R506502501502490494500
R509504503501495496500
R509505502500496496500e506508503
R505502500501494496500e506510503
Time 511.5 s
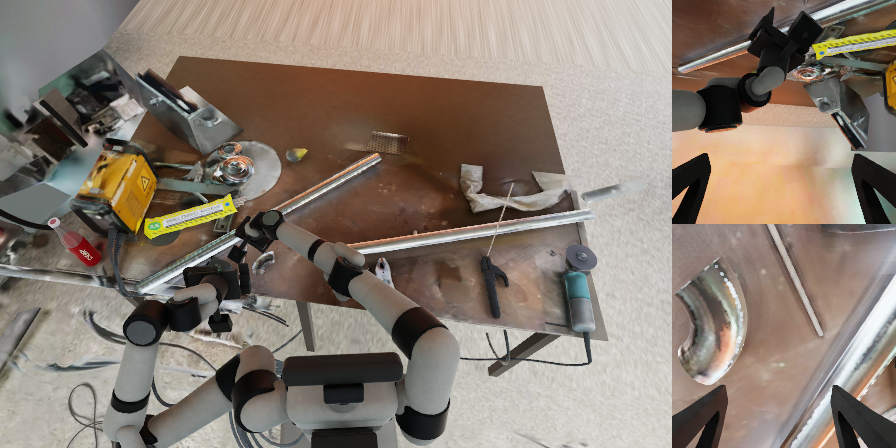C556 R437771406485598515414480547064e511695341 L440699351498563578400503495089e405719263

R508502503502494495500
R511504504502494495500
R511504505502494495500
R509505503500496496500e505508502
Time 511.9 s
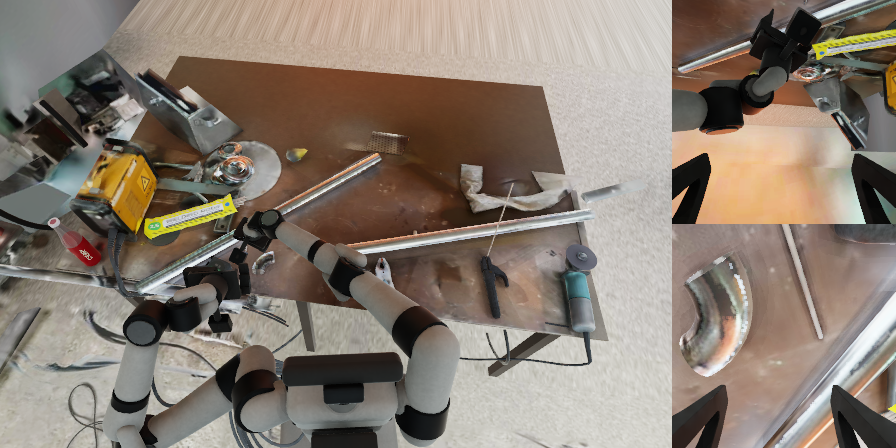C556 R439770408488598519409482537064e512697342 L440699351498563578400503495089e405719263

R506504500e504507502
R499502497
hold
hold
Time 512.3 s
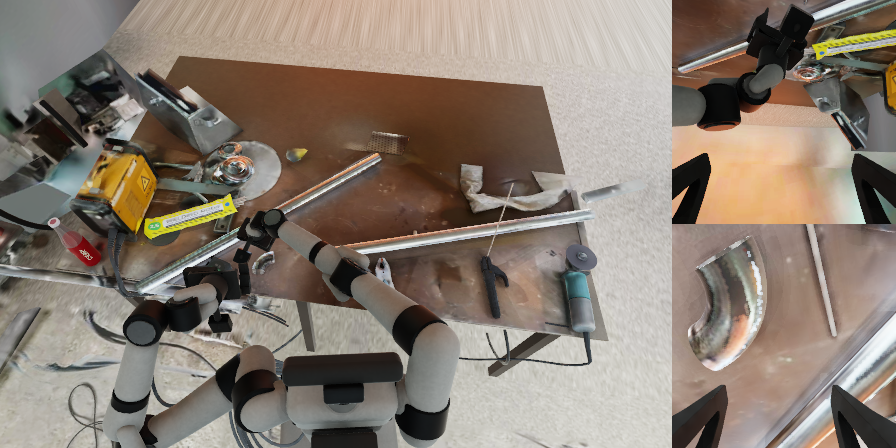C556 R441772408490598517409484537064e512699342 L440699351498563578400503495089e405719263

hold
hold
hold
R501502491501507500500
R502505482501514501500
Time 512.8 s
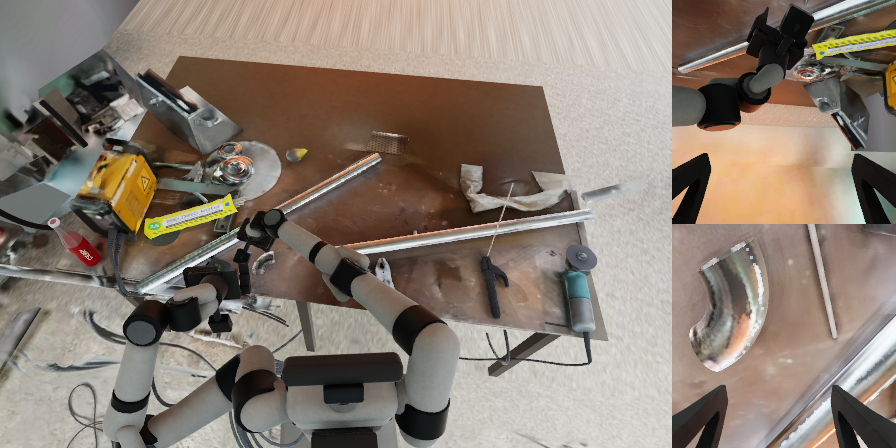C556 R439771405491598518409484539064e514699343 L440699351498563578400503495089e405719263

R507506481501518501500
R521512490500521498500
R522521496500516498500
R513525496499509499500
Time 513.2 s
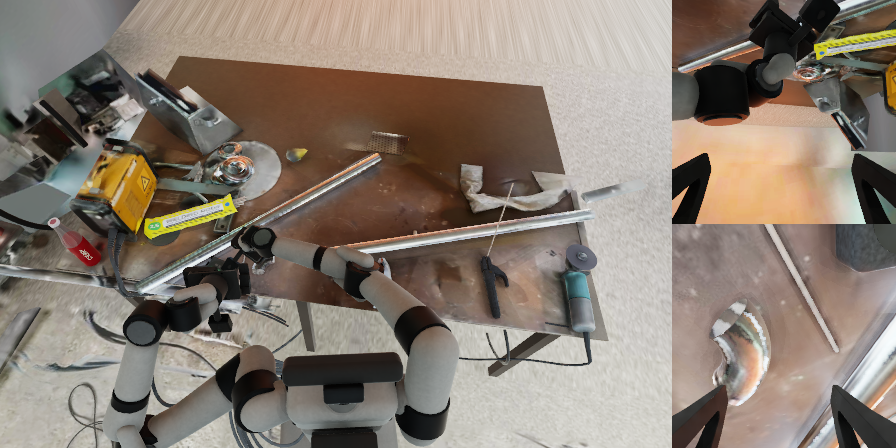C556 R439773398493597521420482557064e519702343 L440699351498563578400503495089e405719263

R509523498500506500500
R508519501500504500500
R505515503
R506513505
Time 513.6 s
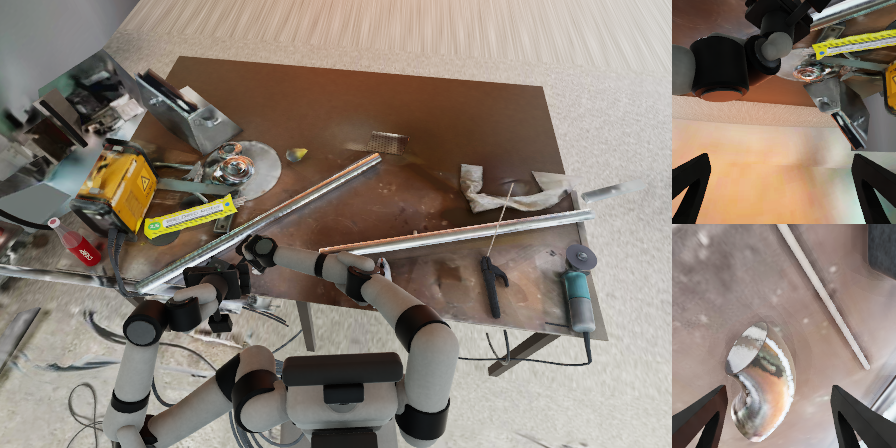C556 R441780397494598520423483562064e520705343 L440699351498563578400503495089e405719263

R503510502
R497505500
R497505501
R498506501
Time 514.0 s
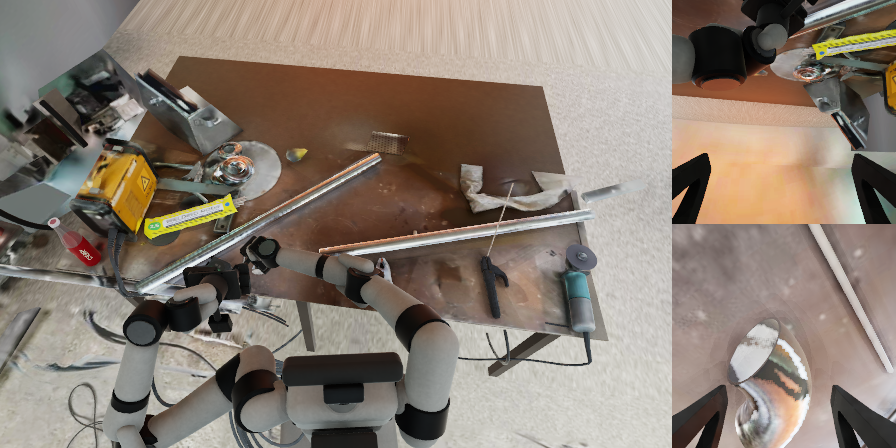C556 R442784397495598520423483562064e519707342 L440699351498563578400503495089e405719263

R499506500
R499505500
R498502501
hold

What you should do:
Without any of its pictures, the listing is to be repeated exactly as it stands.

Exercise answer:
R506502501502490494500
R509504503501495496500
R509505502500496496500e506508503
R505502500501494496500e506510503
Time 511.5 s
C556 R437771406485598515414480547064e511695341 L440699351498563578400503495089e405719263

R508502503502494495500
R511504504502494495500
R511504505502494495500
R509505503500496496500e505508502
Time 511.9 s
C556 R439770408488598519409482537064e512697342 L440699351498563578400503495089e405719263

R506504500e504507502
R499502497
hold
hold
Time 512.3 s
C556 R441772408490598517409484537064e512699342 L440699351498563578400503495089e405719263

hold
hold
hold
R501502491501507500500
R502505482501514501500
Time 512.8 s
C556 R439771405491598518409484539064e514699343 L440699351498563578400503495089e405719263

R507506481501518501500
R521512490500521498500
R522521496500516498500
R513525496499509499500
Time 513.2 s
C556 R439773398493597521420482557064e519702343 L440699351498563578400503495089e405719263

R509523498500506500500
R508519501500504500500
R505515503
R506513505
Time 513.6 s
C556 R441780397494598520423483562064e520705343 L440699351498563578400503495089e405719263

R503510502
R497505500
R497505501
R498506501
Time 514.0 s
C556 R442784397495598520423483562064e519707342 L440699351498563578400503495089e405719263

R499506500
R499505500
R498502501
hold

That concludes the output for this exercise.